COVID-19 at San Quentin

August 29, 2020

From the September-October 2020 issue of News & Letters

Photo: News & Letters

San Quentin, Calif.—On Aug. 2, several hundred people, including many family members of prisoners at San Quentin, demonstrated for the fifth time in the last three months to protest the state’s murder of prisoners by COVID-19. Our cry was, “No state executions by COVID-19!” At the time of the first demonstration in May, there were no COVID-19 cases at San Quentin. We demanded that the California Department of Corrections (and rehabilitation, CDCr) take preventive measures by releasing at-risk prisoners to enable the most minimal social distancing, and by providing masks, cleaning supplies, etc.

Instead, in late May, CDCr brought several dozen prisoners from California Institution for Men—the site of the deadliest outbreak of COVID-19 in California’s prison system at the time—to San Quentin without testing them. San Quentin was warned by Marin County’s top public health officer that, unless these transferred prisoners were “radically sequestered,” a major outbreak would ensue. And so it did.

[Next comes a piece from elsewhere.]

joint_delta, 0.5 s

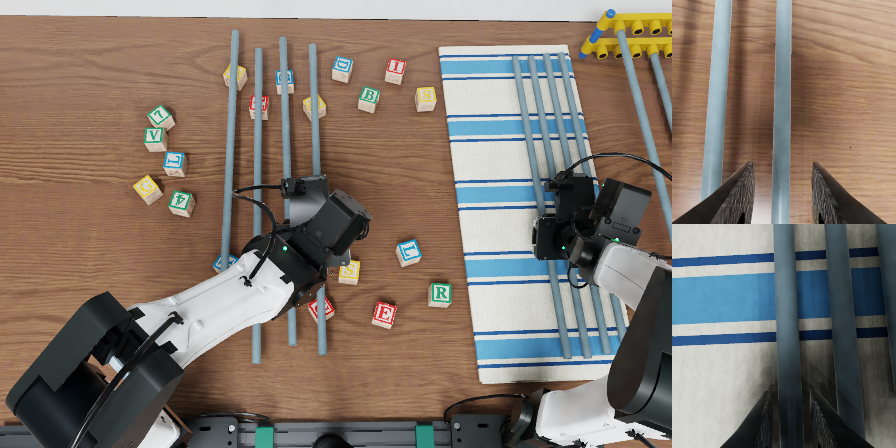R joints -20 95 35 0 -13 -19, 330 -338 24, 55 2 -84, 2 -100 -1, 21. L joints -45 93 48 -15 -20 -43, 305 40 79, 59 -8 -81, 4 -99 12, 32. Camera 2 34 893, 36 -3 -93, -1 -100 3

By Aug. 2 over one half of San Quentin’s population tested positive and 19 died there. On Aug. 17, the First District Court in San Francisco found that prison officials had shown “deliberate indifference” to the health of those in custody. One judge was stunned that neither Gov. Gavin Newsom nor CDCr’s director Ralph Diaz were willing to even discuss a possible release of vulnerable prisoners, even though “the pandemic within San Quentin is probably more severe than in any jail or prison facility in the U.S.”

Fifty-five prisoners have died in CDCr’s custody thus far, with numbers increasing daily. CDCr’s total impunity and inhumanity with respect to prisoners’ lives is a part of the insanity of this moment of the dehumanization of many, especially “minorities.”